Friday, May 25, 2012

Antiretroviral drugs

Antiretroviral drugs

Treatment for the mother

Women who have reached the advanced stages of HIV disease require a combination of antiretroviral drugs for their own health. This treatment, which must be taken every day for the rest of a woman's life, is also highly effective at preventing mother-to-child transmission (PMTCT). Women who require treatment will usually be advised to take it, beginning either immediately or after the first trimester. Their newborn babies will usually be given a course of treatment for the first few days or weeks of life, to lower the risk even further.

Pregnant women who do not yet need treatment for their own HIV infection can take a short course of drugs to help protect their unborn babies. The main options are outlined below, in order of complexity and effectiveness.

Single dose nevirapine

The simplest of all PMTCT drug regimens was tested in the HIVNET 012 trial, which took place in Uganda between 1997 and 1999. This study found that a single dose of nevirapine given to the mother at the onset of labour and to the baby after delivery roughly halved the rate of HIV transmission.5 6 As it is given only once to the mother and baby, single dose nevirapine is relatively cheap and easy to administer. Since 2000, many thousands of babies in resource-poor countries have benefited from this simple intervention, which has been the mainstay of many PMTCT programmes.

When is single dose nevirapine appropriate?

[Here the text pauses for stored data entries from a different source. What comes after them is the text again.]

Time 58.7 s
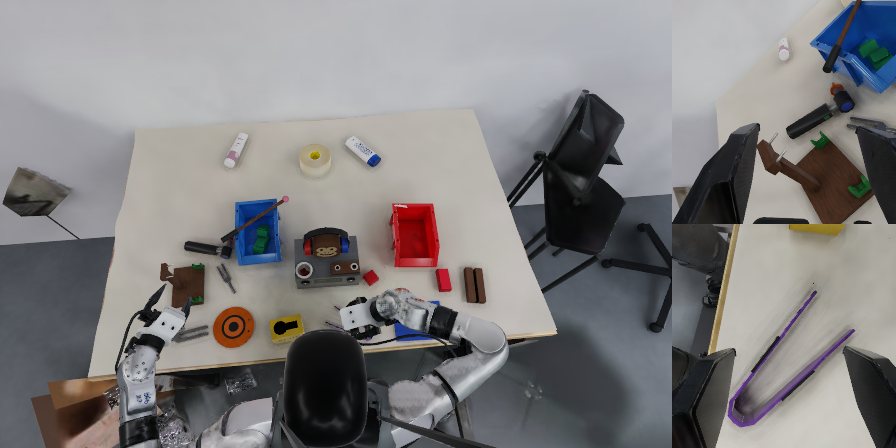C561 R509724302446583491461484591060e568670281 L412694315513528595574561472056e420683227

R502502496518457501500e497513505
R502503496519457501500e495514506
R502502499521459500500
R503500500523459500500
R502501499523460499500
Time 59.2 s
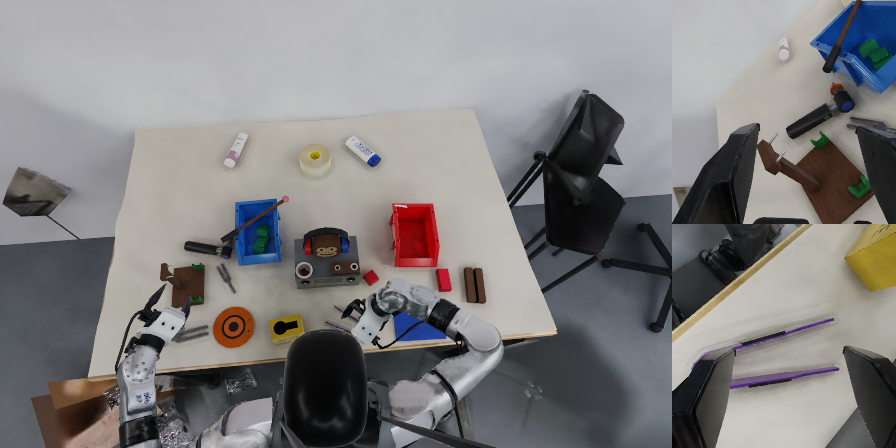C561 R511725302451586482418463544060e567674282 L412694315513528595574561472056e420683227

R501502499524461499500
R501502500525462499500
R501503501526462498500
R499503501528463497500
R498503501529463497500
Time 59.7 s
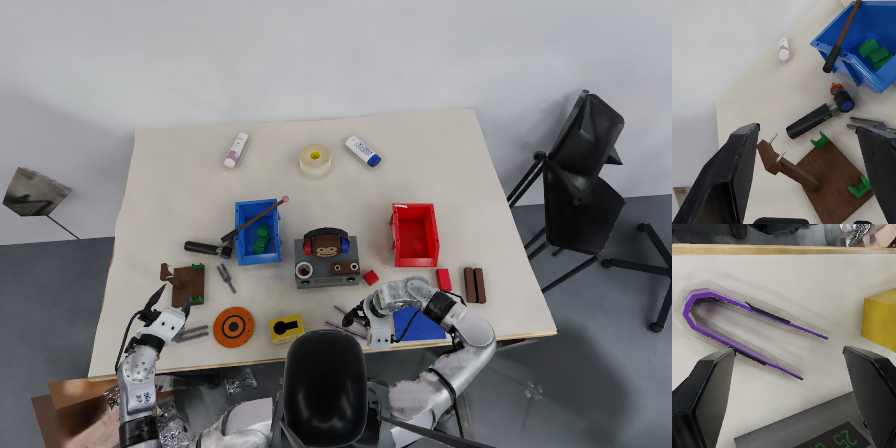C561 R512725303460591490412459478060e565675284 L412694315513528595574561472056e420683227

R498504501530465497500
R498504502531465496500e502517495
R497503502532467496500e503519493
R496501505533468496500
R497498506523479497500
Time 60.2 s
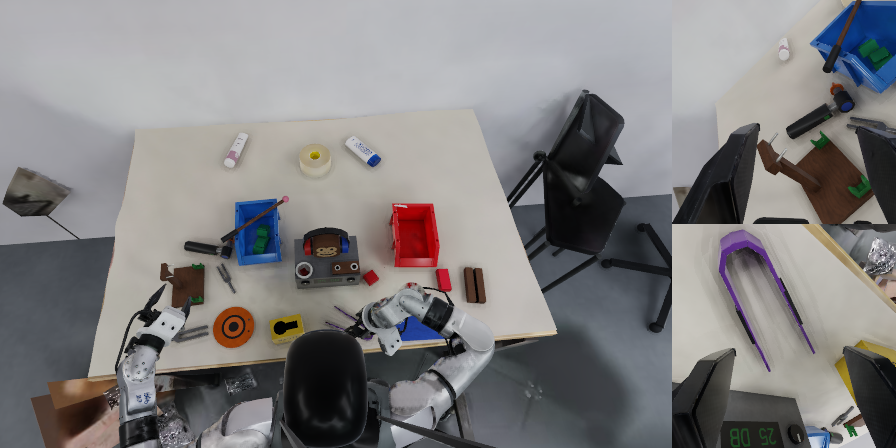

A significant concern about the use of single dose nevirapine is drug resistance. Around a third of women who take single dose nevirapine develop drug resistant HIV,7 which can make subsequent treatment involving nevirapine and efavirenz (a related drug) less effective.8 Studies have found that drug resistance resulting from single dose nevirapine tends to decrease over time; if a mother waits at least six months before beginning treatment then it may be less likely to fail.9 10 Nevertheless, in some cases the drug resistant HIV persists for many months in some parts of the body, even if it cannot be detected in the blood, and this may undermine the longer term effectiveness of treatment.11

Whenever possible, women should receive a combination of drugs to prevent HIV resistance problems and to decrease MTCT rates even further.

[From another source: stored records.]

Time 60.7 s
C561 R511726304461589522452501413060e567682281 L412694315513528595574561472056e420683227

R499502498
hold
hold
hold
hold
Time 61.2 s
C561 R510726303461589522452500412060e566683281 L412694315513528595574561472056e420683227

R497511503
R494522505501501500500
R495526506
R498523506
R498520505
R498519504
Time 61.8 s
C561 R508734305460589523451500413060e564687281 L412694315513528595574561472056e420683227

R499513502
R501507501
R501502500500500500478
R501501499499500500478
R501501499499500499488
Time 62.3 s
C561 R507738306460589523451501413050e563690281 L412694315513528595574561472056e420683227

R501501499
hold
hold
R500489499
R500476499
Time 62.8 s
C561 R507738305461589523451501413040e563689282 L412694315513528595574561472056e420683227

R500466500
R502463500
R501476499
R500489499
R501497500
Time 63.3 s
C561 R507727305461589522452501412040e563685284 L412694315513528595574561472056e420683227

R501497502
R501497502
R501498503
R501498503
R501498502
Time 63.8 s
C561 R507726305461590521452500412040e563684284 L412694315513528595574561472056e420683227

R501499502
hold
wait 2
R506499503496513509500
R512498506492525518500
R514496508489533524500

Among babies infected with HIV and exposed to single-dose nevirapine, around half have drug resistance at 6-8 weeks old.12 Other infants may become infected with drug resistant HIV through breastfeeding.13

Because of concerns about drug resistance and relatively low effectiveness, there is now general agreement that single dose nevirapine should be used only when no alternative PMTCT drug regimen is available. Whenever possible, women should receive a combination of drugs to prevent HIV resistance problems and to decrease MTCT rates even further.

Nevirapine, however, is still the only single dose drug available to prevent MTCT. Other "short course" treatments require women to take drugs during and after pregnancy as well as during labour and delivery. This means they are much more expensive and more difficult to implement in resource poor settings than nevirapine, which can be used with little or no medical supervision at all. So, for now, single dose nevirapine remains the only practical choice for PMTCT of HIV in areas with minimal medical resources.

Combining AZT with single dose nevirapine

According to the World Health Organization (WHO) 2006 guidelines, the recommended course of drugs for preventing mother to child transmission (PMTCT) in resources-limited settings should be a combination of AZT and single dose NVP. This approach is much more difficult to administer than single dose nevirapine on its own, but it is also significantly more effective, and is less likely to lead to drug resistance. AZT was first shown to reduce MTCT rates in 1994, and is the best-studied drug for this purpose.